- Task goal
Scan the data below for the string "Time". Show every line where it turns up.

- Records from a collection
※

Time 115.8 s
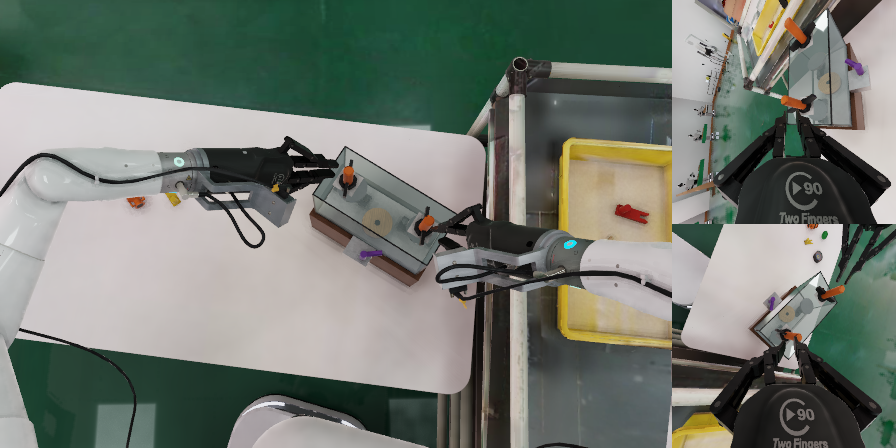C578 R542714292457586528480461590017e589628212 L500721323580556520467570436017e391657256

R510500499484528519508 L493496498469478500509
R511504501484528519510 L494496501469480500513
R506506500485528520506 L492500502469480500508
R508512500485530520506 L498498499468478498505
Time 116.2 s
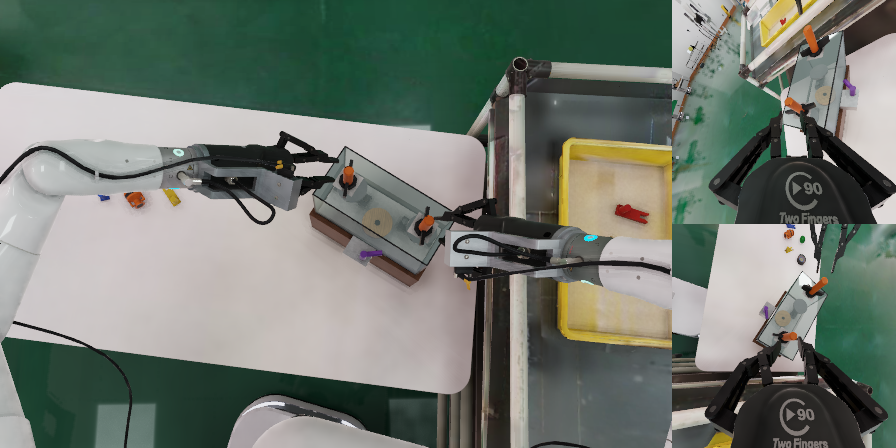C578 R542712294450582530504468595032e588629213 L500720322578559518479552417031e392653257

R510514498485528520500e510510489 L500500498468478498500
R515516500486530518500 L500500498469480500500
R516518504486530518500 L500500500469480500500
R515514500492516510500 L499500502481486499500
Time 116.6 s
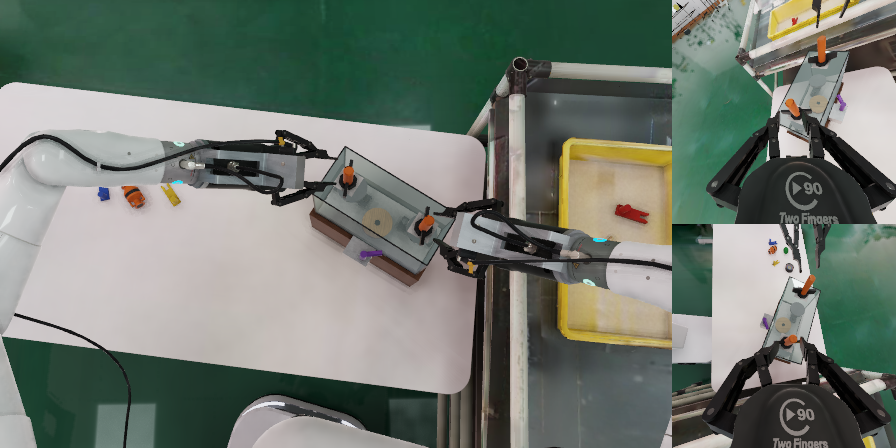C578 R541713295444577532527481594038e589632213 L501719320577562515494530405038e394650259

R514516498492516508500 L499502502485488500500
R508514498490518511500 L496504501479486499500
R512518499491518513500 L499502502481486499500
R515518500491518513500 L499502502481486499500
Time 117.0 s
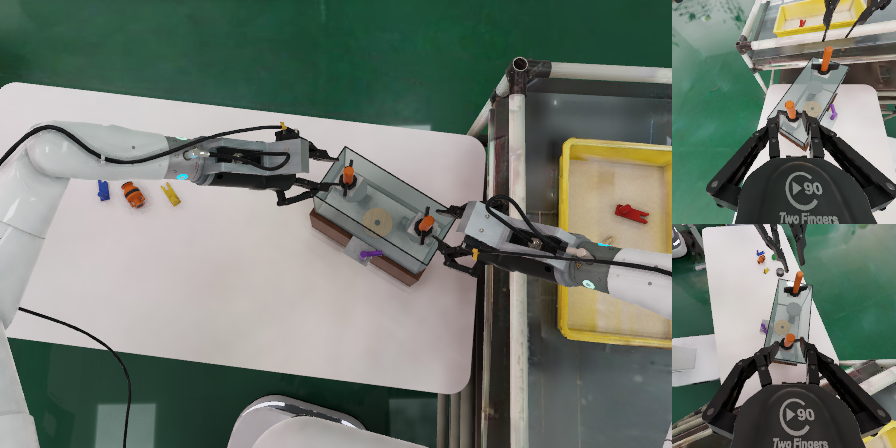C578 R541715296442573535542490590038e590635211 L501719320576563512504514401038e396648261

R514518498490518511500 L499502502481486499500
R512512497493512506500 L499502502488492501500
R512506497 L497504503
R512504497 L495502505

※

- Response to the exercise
Time 115.8 s
Time 116.2 s
Time 116.6 s
Time 117.0 s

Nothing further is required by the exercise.